We’re chatting with resident dietitian, Rachel Scoular, from @healthyhappyhabits to find out her thoughts on snacking – yay or nay? AND if we are allowed to snack, what should we be picking?
Here’s the 411.
“Firstly, I’m all for a snack. Eating smaller, more frequent meals allows you to spread the calories out over the day, helping to stabilize your appetite, boost your nutrient intake and regulate your glucose level… need I say more?”
The main thing to monitor is that snacks aren’t just empty calories. Snacks provide a great opportunity to add in extra nutrients, that you might have missed during the day. As an example, many women struggle to reach the recommended 2.5 serves of dairy per day. A tub of yogurt (or even a skim cap) is a great way to get some calcium in.
What is a sensible snack?
1. Have healthy alternatives to sugary snacks on hand
If you’re really craving that sugar rush, look for a snack which contains natural, unrefined sugars instead of reaching for that chocolate bar or bag of lollies. Look for natural sources, a piece of fruit, 2 medjool dates or a tub of low fat yoghurt should nip that craving in the butt!
Soul Origin recently launched their own Raw Teats, and these are great for a little sugar hit. They’re refined sugar free, so only the natural stuff. Plus, they’re wheat free & dairy free, making them a suitable snack for everyone.
2. Get a hit of fibre in
Fibre is found in the indigestible parts of foods and is super important for good health, it’s required to keep our digestive system in top-notch working order. High fibre snacks include; fruit and veg (keep the skin on, where possible), Cereal or Muesli is great sprinkled over food. Savoury options that are high in fibre include wholemeal crackers and nuts. Click if you’re after some high fibre ideas to stock your pantry with.

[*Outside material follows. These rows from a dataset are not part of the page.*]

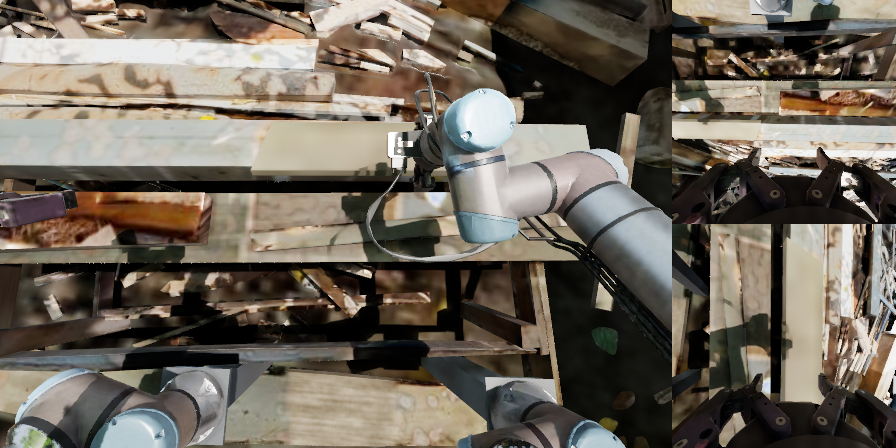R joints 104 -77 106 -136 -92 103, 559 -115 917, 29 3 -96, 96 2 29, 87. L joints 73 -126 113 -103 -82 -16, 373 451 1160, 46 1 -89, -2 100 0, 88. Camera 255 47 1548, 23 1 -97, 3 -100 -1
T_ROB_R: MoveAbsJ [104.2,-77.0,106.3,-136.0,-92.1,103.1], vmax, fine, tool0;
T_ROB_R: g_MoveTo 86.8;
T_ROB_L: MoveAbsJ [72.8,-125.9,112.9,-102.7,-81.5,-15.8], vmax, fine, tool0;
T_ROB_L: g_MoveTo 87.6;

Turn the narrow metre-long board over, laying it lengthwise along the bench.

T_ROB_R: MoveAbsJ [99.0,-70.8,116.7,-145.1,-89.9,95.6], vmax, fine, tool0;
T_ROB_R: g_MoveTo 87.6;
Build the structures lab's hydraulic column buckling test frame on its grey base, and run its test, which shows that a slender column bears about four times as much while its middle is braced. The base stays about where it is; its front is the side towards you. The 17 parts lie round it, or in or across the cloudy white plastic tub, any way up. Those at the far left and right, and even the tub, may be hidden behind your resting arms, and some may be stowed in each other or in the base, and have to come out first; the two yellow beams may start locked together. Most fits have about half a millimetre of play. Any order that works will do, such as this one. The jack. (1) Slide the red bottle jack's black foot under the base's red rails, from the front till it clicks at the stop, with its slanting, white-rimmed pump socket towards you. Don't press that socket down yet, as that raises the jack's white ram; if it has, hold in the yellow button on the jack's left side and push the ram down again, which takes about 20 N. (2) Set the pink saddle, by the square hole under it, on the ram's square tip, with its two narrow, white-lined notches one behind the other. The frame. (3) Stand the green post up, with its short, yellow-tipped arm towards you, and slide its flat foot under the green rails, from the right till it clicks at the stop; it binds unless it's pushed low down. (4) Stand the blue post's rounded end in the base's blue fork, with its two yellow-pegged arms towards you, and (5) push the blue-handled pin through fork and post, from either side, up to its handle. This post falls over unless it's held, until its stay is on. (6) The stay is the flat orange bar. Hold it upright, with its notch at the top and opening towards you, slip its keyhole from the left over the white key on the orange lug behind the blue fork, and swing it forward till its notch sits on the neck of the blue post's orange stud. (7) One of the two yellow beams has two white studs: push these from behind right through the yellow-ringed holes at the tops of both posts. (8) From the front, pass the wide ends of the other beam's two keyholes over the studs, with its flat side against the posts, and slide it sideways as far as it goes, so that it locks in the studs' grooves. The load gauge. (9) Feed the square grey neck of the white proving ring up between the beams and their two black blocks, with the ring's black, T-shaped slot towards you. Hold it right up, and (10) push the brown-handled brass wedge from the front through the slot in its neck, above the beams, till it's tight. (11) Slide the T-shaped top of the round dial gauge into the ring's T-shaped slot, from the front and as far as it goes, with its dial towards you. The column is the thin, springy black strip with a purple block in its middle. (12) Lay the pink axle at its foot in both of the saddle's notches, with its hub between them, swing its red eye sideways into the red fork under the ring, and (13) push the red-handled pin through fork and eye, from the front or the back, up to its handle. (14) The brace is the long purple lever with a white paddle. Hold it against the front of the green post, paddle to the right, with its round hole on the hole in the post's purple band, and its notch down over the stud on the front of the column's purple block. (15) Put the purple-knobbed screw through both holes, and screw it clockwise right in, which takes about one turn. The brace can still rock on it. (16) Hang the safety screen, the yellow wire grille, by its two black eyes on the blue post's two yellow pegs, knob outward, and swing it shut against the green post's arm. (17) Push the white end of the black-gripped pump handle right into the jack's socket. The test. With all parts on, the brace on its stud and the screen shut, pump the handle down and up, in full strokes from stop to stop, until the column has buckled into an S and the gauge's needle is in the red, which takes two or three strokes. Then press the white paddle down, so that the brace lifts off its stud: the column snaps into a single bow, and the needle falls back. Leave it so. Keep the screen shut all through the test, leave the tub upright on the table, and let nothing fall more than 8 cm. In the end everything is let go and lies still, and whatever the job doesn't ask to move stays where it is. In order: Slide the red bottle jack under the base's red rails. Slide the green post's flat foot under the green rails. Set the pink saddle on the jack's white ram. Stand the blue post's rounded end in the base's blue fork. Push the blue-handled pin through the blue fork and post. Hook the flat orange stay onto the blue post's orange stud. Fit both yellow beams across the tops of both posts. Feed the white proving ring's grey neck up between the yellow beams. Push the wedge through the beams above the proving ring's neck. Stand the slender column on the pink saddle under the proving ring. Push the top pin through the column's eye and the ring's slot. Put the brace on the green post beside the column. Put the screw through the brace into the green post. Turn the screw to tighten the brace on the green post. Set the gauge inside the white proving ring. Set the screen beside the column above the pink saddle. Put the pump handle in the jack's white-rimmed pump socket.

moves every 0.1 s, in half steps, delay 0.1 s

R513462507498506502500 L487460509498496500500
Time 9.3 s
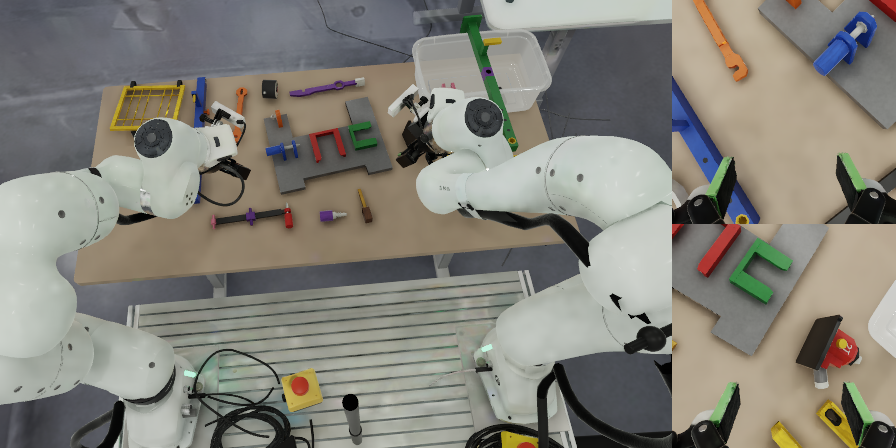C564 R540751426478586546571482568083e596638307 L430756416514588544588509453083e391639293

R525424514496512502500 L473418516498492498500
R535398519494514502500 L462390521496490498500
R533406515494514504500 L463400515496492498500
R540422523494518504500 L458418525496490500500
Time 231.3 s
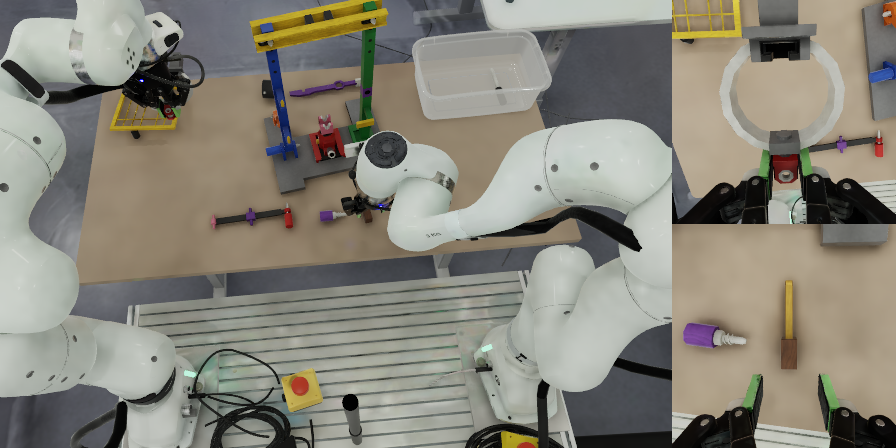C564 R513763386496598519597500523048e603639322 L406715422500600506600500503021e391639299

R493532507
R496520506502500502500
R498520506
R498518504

3. Protein will keep you fuller for longer
Snacks like an apple topped with almond butter, veggie sticks with hummus or 30g of nuts are all good ways to add in a serve of protein. Protein takes longer to digest and assists to stabilize your blood sugar levels, keeping those sweet cravings at bay.
4. Think outside the square
I’ve also listed some hot options which you probably wouldn’t have thought of, but they’re still a winning choice.
Boiled Eggs – Once boiled, simply peel and eat the protein powerhouse whenever you need it most. The yellow yolk is a great source of healthy fats.
Unsalted Popcorn – Surprisingly this wholegrain snack is a great fibre source and easy to either microwave or pop yourself on the stove
Cold Pressed Juice – Soul Origin offers two 100% fruit and vegetable juices, with no added sugar.
A Skim Cap – yes, a small coffee is a great way to get a serve of dairy in, plus coffee has some extra nutritional benefits.
5. Stay hydrated
If you struggle to get enough water in, having a class each time you think of snacking will help you reach the recommended 2L. Plus, water can help speed up metabolism and prevent over eating due to thirst.
At the end of that day, yes snacks can be used as part of a healthy diet. The main things is to watch your portions and eat mindfully – savour every bite and enjoy it.